Science and racism

This is an archived article that was published on sltrib.com in 2013, and information in the article may be outdated. It is provided only for personal research purposes and may not be reprinted.

By calvin r petersen

A recent study from the Heritage Foundation, a right-wing "think tank," estimated that providing illegal immigrants with a path to citizenship will cost the nation trillions of dollars. The study says that immigrants, lacking the intelligence (as estimated from IQ scores) to assimilate into the American middle class, will consume far more in public services than they contribute in taxes.

The principal author of the study, a 2009 Harvard professor in public policy named Jason Richwine, was forced to resign because of the firestorm created by this and related comments. However, both Richwine and Heritage continue to stand by their contentions, although the Congressional Budget Office has estimated citizenship will actually be an economic boon.

This is but the latest chapter in a long history of misusing science for declaring minorities and others inferior and subjecting them to stereotyping, unequal treatment, lack of opportunity and other forms of abuse, sometimes including sterilization or extermination. Yet, human beings differ on a multitude of traits; might not some subgroups be inherently smarter or less capable than others?

This is not a simple question. Those who believe it to be true point to differences in IQ scores, with those of Jewish descent generally at the top, followed by Asians and northern Europeans, with Mexican-Americans, American Indians and African Americans at the bottom. However, group differences on measures of aptitude and intelligence can be very misleading.

For example, there is extensive evidence (including SAT scores) to support the common wisdom that men are superior to women in math and science; whereas, the genders are reversed on verbal skills.

I first encountered this "female handicap" years ago in an undergraduate physics course in which the professor announced that grades would be based on gender norms because many otherwise excellent female students would fail if they had to compete against the males.
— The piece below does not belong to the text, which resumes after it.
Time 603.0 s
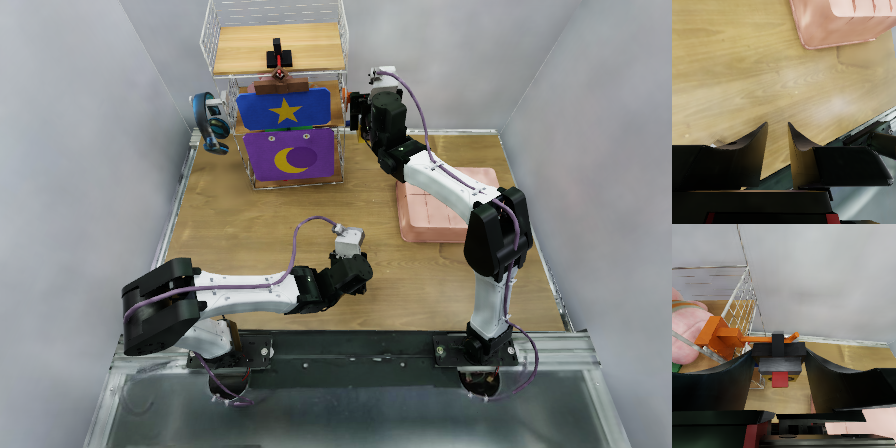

In 2005, Harvard president and former Secretary of the Treasury Lawrence Summers addressed the gender disparity in discussing the under-representation of women in tenured faculty positions at top science and engineering institutions, suggesting that it might be due to differences in "intrinsic aptitude."

His comments set off a heated national debate on the relative influences of nature and nurture, critics pointing out that gender differences in math performance largely disappear in Scandinavian countries, and girls actually do better than boys in Iceland (where their verbal advantage also increases).

These countries also top the world on measures of gender equality, strongly suggesting that possessing a Y-chromosome provides no intrinsic advantage.

What we see here is an illustration of why it makes so little sense to attribute gender, racial or ethnic population differences on IQ or aptitude measures to genetics.

Beginning prenatally, genes interact so pervasively with environment that population scientist Paul Ehrlich has described the problem of separating the influence of nature from nurture as akin to trying to decide whether height or width is more important in determining the area of a rectangle!

There is also now considerable debate as to whether "race" is even a useful scientific concept. As the human genome has become better understood, it is now apparent that the genetic basis for the differences by which we make racial distinctions are arbitrary and minor in comparison to all that we have in common.

It would seem that Thomas Jefferson — an Enlightenment thinker who was also a slaveholder — was more correct than he knew when he penned the phrase "all men are created equal."

Calvin R Petersen is a retired psychologist who directed the development of one of the standard aptitude batteries (DLAB) used throughout the American military and has published in the fields of psychology, linguistics, computer simulation and the history of ideas.